Все это показывает, что в русских аграрных обрядах какая-то связь между представлениями о воскресении из мертвых и произрастанием злаков есть. Тем не менее эти смутные и несколько неопределенные представления не дают права говорить, что в состав русских обрядовых празднеств входило представление о воскресении того умерщвляемого существа, которое воплощало растительную силу. Но можно говорить, что представление о яйце как знаке, символе или средстве воскресения и обновления жизни, канонизированное церковью, в народе сохраняется как комплекс, в котором сочетаются воскресение умершего в образе растительности при помощи яйца и применение яиц как средства вызвать к жизни семена. Земледельцу нужно не телесное воскресение убиваемого существа, ему нужно, чтобы сила этих существ передалась полям. Если, следовательно, убиваемые существа, части которых раскиданы по полям, воскресают, они воскресают в злаках. Это представление вытекает из всего комплекса рассмотренных явлений, и оно же подтверждается некоторыми частностями. Выше мы указывали на странную загадку о покойнике, которого пришли хоронить, а он глядит из окошка. Отгадка ее – зерно, яровые, озимь. Загадка эта объяснима из круга представлений о том, что взошедшее зерно есть воскресший покойник. Выше мы видели, что похороны Костромы могут рассматриваться как погружение в землю хлебного злака. Здесь в мышлении ассоциируется погребение и посев, воскресение и всходы.
Святочный умрун, чучело Масленицы, троичная березка, Кострома, Иван Купало – не божества. Им не воздавали культов, нет никаких признаков, что в их честь воздвигались храмы. Русский обряд по своей идеологии и по своим формам архаичнее, чем восточные и античные культы. Вопрос мог бы стоять о Яриле. Однако нет никаких данных, что Ярило был русским или славянским божеством. Прав Н. Гальковский, который пишет, что «древние памятники совершенно не упоминают о Яриле. Одно из первых упоминаний о Яриле содержится в увещении св. Тихона Задонского жителей гор. Воронежа» (относится к 1763 г.)[97]
.Но если уничтожаемые существа не принадлежат к числу божеств, то кто же они? Д. Фрэзер в этих случаях применяет термин «духи растительности». Это название не соответствует представлениям народа. Дело не в «духе», а в силе. Уничтожаемые существа – воплощение, инкарнация, средоточие растительной силы земли. Можно сказать, что существа, представляющие собой растительную силу, – недоразвившиеся божества. Теория заимствования наших праздников из античности не подтверждается, так как русский материал значительно архаичнее. Он показывает земледельческую религию в ее исконных, древнейших формах.
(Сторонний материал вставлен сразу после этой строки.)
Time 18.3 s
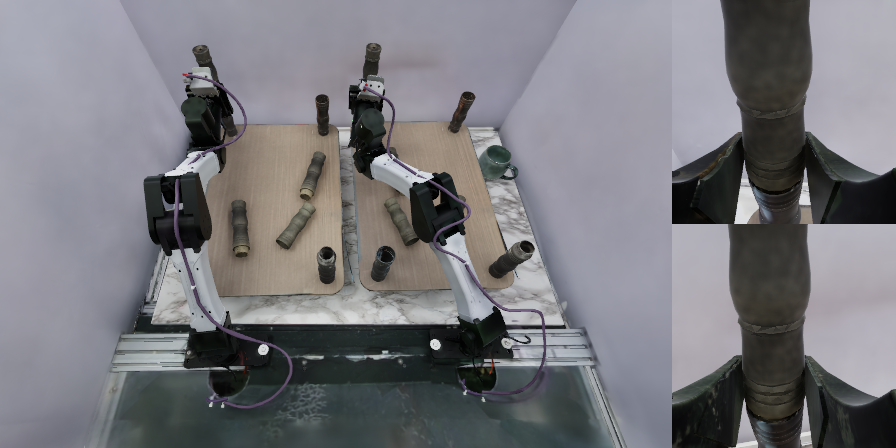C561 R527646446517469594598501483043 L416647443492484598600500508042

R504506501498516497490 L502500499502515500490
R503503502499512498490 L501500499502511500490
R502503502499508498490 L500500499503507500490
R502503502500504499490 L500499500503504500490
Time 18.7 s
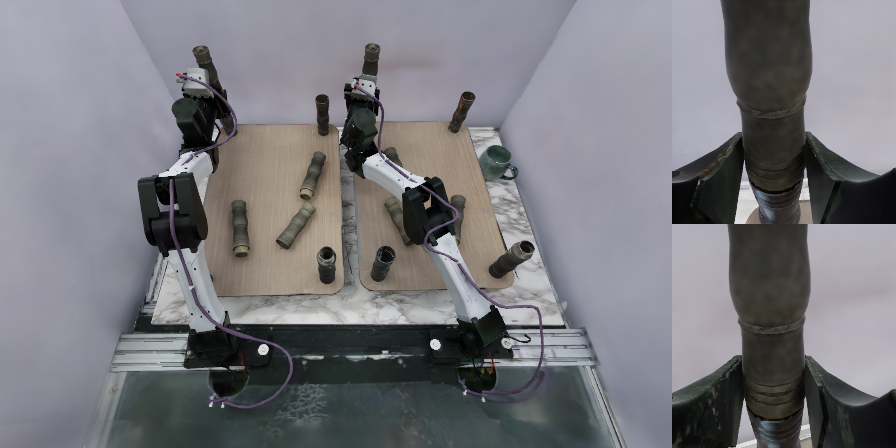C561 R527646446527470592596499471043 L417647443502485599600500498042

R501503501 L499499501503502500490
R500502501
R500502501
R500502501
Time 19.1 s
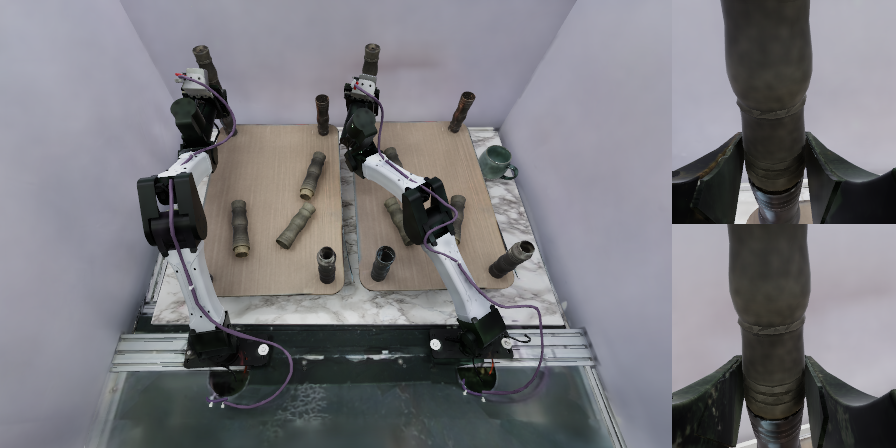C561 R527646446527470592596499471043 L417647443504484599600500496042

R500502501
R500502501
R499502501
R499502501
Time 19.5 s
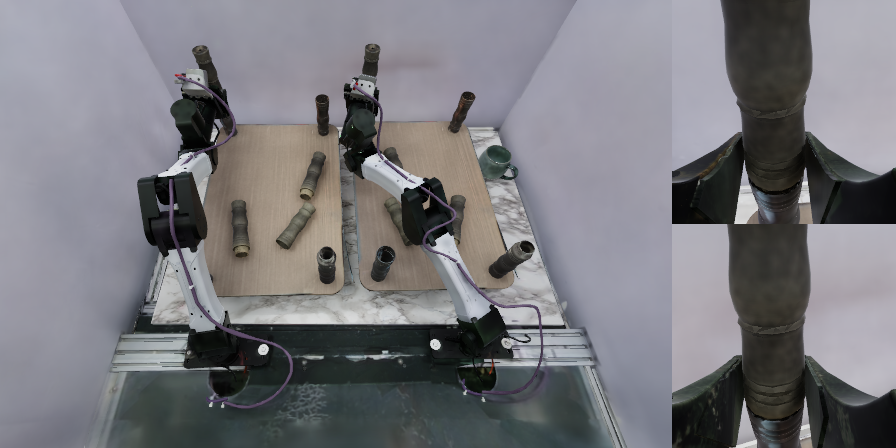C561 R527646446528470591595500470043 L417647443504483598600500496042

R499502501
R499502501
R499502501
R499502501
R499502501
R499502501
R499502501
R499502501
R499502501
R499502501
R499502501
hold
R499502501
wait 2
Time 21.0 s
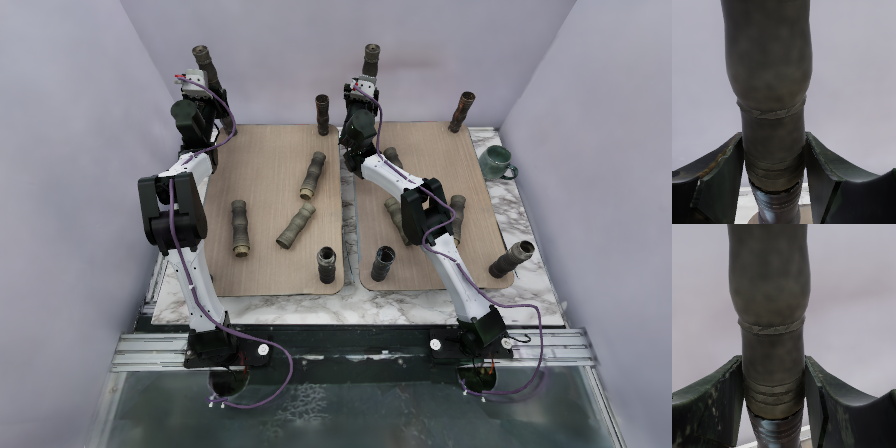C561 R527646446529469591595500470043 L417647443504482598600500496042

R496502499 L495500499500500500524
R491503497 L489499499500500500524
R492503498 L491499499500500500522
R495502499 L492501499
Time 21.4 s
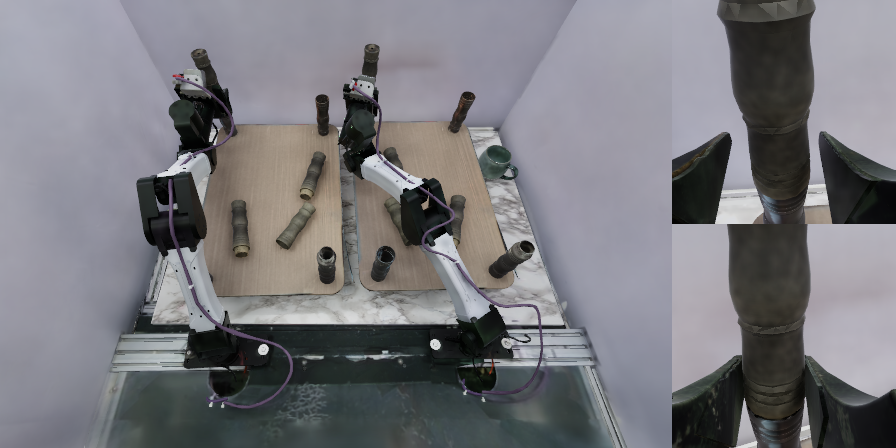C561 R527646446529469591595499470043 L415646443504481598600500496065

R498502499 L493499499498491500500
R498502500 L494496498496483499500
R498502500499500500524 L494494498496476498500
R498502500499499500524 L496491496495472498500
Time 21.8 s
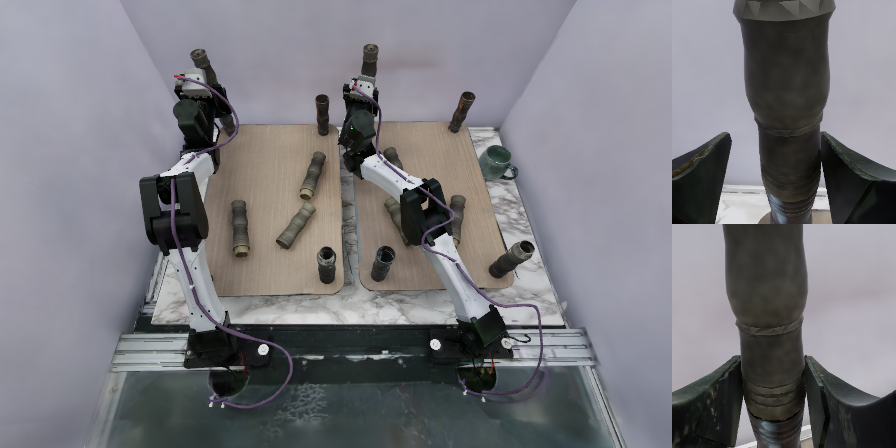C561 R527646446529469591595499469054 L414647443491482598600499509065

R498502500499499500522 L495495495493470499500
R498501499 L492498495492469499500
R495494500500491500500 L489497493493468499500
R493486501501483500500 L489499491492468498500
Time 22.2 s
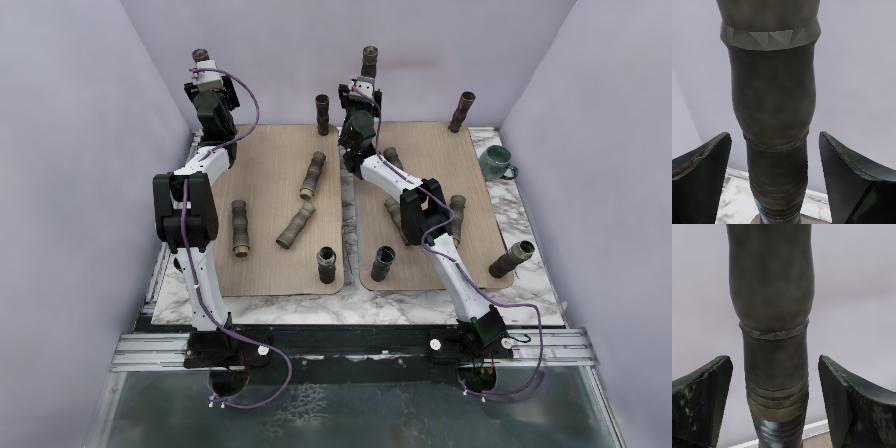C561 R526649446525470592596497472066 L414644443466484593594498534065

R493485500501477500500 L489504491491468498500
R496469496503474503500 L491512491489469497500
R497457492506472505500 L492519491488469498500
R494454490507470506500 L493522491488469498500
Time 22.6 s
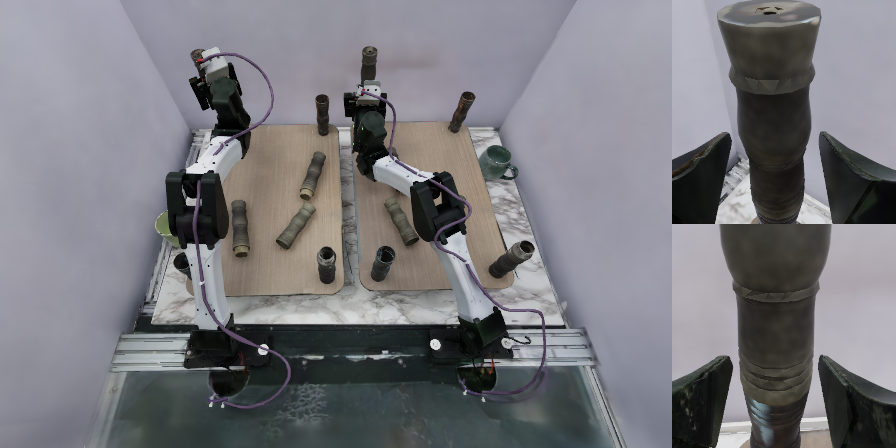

Сравнивая русские и античные материалы, можно проследить фазы рождения божества растительности.
Древнейшая фаза состоит в том, что воплощением силы является дерево. У нас это чаще всего березка, как дерево, ранее других одевающееся в нарядную зелень, в Западной Европе часто фигурирует дуб, как дерево самое крепкое, мощное. Культ леса в Европе подробно исследован и описан Фрэзером. При земледелии культ леса есть культ не деревьев как таковых, а культ непосредственно растительной силы земли, воплощенной в деревьях. На семик уничтожается березка, принесенная из леса. В лесу водились хороводы и игры. Дерево мы видели также на масленницу и в купальском обряде, хотя здесь это и выражено слабее. Даже «кукушку» делали из сука с развилинами, на который надевали бабий наряд. Равным образом из наряженного дерева делали чучело русалки.
Следующая фаза состоит в том, что сила мыслится живущей в дереве. Но если она живет в дереве, то и отделима от него. Воплощение силы, отделяемой от дерева, антропоморфизируется, приобретает облик человеческого существа. Это антропоморфное существо всегда близко к дереву, оно как бы сопровождает его. Эта стадия особенно хорошо представлена русскими материалами. Дерево несет девушка, или девушка идет под деревом, как бы воплощая его. Чаще мы имеем не живого человека, а изображение его – куклу. Д. Фрэзер по этому поводу пишет: «Существует весьма поучительная категория случаев, когда дух дерева представляется одновременно и в растительном, и в человеческом облике, когда растительная и человеческая форма сосуществуют рядом, как бы объясняя одна другую. В этих случаях человеческая форма духа дерева может иногда приобрести характер, вернее – вид куклы, марионетки или личности. Во всех этих случаях, однако, к этому образу обязательно присоединяется деревцо или ветка, так что личность или кукла и дерево или ветка образуют вместе своего рода двуязычную надпись, из которых одна является, так сказать, переводом другой» (Фрэзер, Золотая ветвь, I, 152–153).